The comparative metabolism of the natural (-)- and the unnatural (+)-morphine was studied in liver microsomes from phenobarbital-treated, morphine-treated and control rats. (-)-Morphine was glucuronidated only at position 3 with the formation of (-)-morphine-3-glucuronide [(-)-M3G] at an average rate of 2.19 nmol X mg protein-1 X min-1. In contrast, (+)-morphine was conjugated preferentially at position 6. The rate of formation of (+)-morphine-6-glucuronide [(+)-M6G] was 3.1 times higher than that of (+)-M3G (0.92 and 0.30 nmol X mg protein-1 X min-1, respectively). Natural morphine was N-demethylated at an average rate of 0.42 nmol X mg protein-1 X min-1, and this rate of N-demethylation was about twice as high as that of (+)-morphine (0.17 nmol X mg protein-1 X min-1). Phenobarbital treatment led to a 3- to 4-fold increase in the formation rate of (-)-M3G and (+)-M6G whereas the glucuronidation of (+)-morphine at position 3 was increased only marginally. No change in the N-demethylation of either enantiomer was observed.
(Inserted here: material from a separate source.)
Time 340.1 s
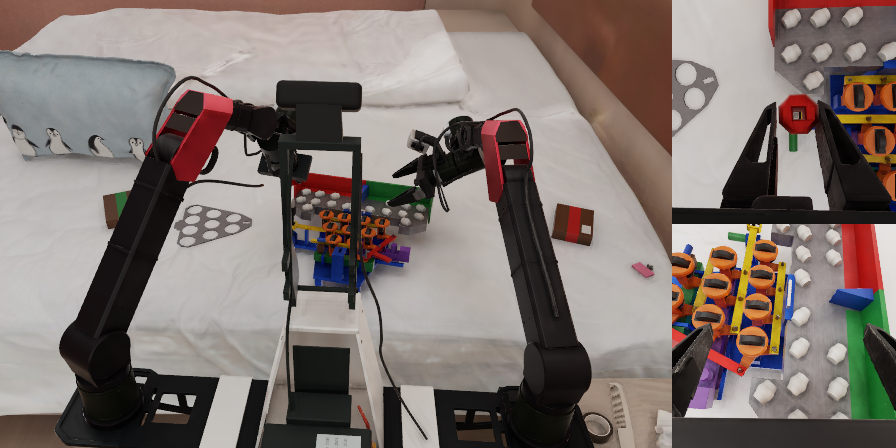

In contrast, pretreatment with (-)-morphine decreased the N-demethylation of both enantiomers by about 80% without any effect on the glucuronidation. The increased ratio of the rate of (+)-M6G/(+)-M3G formation after phenobarbital treatment indicates that different isozymes may be involved in the two reactions. This study demonstrates that there is an inherent substrate stereoselectivity and site selectivity for morphine in the rat hepatic uridine 5'-diphosphate-glucuronyltransferase although not as critical as for the opiate receptors mediating analgesia.